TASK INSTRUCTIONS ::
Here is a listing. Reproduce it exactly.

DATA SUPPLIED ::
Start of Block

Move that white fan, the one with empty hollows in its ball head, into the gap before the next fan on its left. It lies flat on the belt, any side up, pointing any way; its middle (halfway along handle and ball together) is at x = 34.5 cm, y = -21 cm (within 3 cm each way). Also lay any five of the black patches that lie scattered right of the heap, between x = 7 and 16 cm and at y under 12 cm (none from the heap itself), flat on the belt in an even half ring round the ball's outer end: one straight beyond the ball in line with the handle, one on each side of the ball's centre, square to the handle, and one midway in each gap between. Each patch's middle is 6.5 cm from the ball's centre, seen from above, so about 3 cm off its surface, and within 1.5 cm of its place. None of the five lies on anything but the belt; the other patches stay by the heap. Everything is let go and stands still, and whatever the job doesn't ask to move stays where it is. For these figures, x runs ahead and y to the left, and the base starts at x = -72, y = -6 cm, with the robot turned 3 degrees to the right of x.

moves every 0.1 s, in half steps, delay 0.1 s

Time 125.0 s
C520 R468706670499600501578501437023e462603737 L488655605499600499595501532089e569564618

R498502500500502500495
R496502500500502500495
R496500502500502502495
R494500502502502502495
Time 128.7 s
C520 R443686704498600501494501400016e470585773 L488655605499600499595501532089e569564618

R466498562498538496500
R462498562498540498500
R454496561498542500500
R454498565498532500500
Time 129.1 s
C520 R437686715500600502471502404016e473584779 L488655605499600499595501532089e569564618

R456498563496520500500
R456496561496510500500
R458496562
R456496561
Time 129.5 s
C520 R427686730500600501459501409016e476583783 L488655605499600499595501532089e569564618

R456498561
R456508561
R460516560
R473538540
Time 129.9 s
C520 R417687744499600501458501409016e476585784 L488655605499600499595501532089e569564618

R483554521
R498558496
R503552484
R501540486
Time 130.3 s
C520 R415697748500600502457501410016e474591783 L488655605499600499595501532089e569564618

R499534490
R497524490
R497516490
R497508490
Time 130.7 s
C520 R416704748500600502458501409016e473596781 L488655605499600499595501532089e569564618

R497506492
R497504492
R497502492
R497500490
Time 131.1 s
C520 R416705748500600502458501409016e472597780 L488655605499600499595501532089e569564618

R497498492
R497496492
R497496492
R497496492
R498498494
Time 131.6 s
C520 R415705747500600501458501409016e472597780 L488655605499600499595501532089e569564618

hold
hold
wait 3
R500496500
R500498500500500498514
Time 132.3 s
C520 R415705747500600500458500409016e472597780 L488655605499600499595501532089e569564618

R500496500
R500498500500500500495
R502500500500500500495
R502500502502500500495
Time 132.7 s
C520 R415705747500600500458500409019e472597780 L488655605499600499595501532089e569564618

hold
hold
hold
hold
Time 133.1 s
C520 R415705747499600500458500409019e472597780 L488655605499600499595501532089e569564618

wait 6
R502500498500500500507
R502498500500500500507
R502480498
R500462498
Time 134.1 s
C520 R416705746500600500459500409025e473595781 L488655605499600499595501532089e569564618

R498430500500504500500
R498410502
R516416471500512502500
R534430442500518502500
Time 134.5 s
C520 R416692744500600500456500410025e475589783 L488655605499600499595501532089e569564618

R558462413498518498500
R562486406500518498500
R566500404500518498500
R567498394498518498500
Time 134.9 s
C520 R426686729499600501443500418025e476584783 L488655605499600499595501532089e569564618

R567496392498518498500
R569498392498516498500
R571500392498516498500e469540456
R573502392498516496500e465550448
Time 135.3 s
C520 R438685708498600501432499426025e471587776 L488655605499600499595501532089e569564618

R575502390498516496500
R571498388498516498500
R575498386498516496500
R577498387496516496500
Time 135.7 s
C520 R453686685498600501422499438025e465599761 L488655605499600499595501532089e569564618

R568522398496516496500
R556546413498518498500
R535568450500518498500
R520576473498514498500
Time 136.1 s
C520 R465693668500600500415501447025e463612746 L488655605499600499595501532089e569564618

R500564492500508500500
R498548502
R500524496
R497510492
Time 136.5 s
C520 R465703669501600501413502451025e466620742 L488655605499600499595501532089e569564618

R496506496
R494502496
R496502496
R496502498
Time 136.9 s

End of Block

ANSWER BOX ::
Move that white fan, the one with empty hollows in its ball head, into the gap before the next fan on its left. It lies flat on the belt, any side up, pointing any way; its middle (halfway along handle and ball together) is at x = 34.5 cm, y = -21 cm (within 3 cm each way). Also lay any five of the black patches that lie scattered right of the heap, between x = 7 and 16 cm and at y under 12 cm (none from the heap itself), flat on the belt in an even half ring round the ball's outer end: one straight beyond the ball in line with the handle, one on each side of the ball's centre, square to the handle, and one midway in each gap between. Each patch's middle is 6.5 cm from the ball's centre, seen from above, so about 3 cm off its surface, and within 1.5 cm of its place. None of the five lies on anything but the belt; the other patches stay by the heap. Everything is let go and stands still, and whatever the job doesn't ask to move stays where it is. For these figures, x runs ahead and y to the left, and the base starts at x = -72, y = -6 cm, with the robot turned 3 degrees to the right of x.

moves every 0.1 s, in half steps, delay 0.1 s

Time 125.0 s
C520 R468706670499600501578501437023e462603737 L488655605499600499595501532089e569564618

R498502500500502500495
R496502500500502500495
R496500502500502502495
R494500502502502502495
Time 128.7 s
C520 R443686704498600501494501400016e470585773 L488655605499600499595501532089e569564618

R466498562498538496500
R462498562498540498500
R454496561498542500500
R454498565498532500500
Time 129.1 s
C520 R437686715500600502471502404016e473584779 L488655605499600499595501532089e569564618

R456498563496520500500
R456496561496510500500
R458496562
R456496561
Time 129.5 s
C520 R427686730500600501459501409016e476583783 L488655605499600499595501532089e569564618

R456498561
R456508561
R460516560
R473538540
Time 129.9 s
C520 R417687744499600501458501409016e476585784 L488655605499600499595501532089e569564618

R483554521
R498558496
R503552484
R501540486
Time 130.3 s
C520 R415697748500600502457501410016e474591783 L488655605499600499595501532089e569564618

R499534490
R497524490
R497516490
R497508490
Time 130.7 s
C520 R416704748500600502458501409016e473596781 L488655605499600499595501532089e569564618

R497506492
R497504492
R497502492
R497500490
Time 131.1 s
C520 R416705748500600502458501409016e472597780 L488655605499600499595501532089e569564618

R497498492
R497496492
R497496492
R497496492
R498498494
Time 131.6 s
C520 R415705747500600501458501409016e472597780 L488655605499600499595501532089e569564618

hold
hold
wait 3
R500496500
R500498500500500498514
Time 132.3 s
C520 R415705747500600500458500409016e472597780 L488655605499600499595501532089e569564618

R500496500
R500498500500500500495
R502500500500500500495
R502500502502500500495
Time 132.7 s
C520 R415705747500600500458500409019e472597780 L488655605499600499595501532089e569564618

hold
hold
hold
hold
Time 133.1 s
C520 R415705747499600500458500409019e472597780 L488655605499600499595501532089e569564618

wait 6
R502500498500500500507
R502498500500500500507
R502480498
R500462498
Time 134.1 s
C520 R416705746500600500459500409025e473595781 L488655605499600499595501532089e569564618

R498430500500504500500
R498410502
R516416471500512502500
R534430442500518502500
Time 134.5 s
C520 R416692744500600500456500410025e475589783 L488655605499600499595501532089e569564618

R558462413498518498500
R562486406500518498500
R566500404500518498500
R567498394498518498500
Time 134.9 s
C520 R426686729499600501443500418025e476584783 L488655605499600499595501532089e569564618

R567496392498518498500
R569498392498516498500
R571500392498516498500e469540456
R573502392498516496500e465550448
Time 135.3 s
C520 R438685708498600501432499426025e471587776 L488655605499600499595501532089e569564618

R575502390498516496500
R571498388498516498500
R575498386498516496500
R577498387496516496500
Time 135.7 s
C520 R453686685498600501422499438025e465599761 L488655605499600499595501532089e569564618

R568522398496516496500
R556546413498518498500
R535568450500518498500
R520576473498514498500
Time 136.1 s
C520 R465693668500600500415501447025e463612746 L488655605499600499595501532089e569564618

R500564492500508500500
R498548502
R500524496
R497510492
Time 136.5 s
C520 R465703669501600501413502451025e466620742 L488655605499600499595501532089e569564618

R496506496
R494502496
R496502496
R496502498
Time 136.9 s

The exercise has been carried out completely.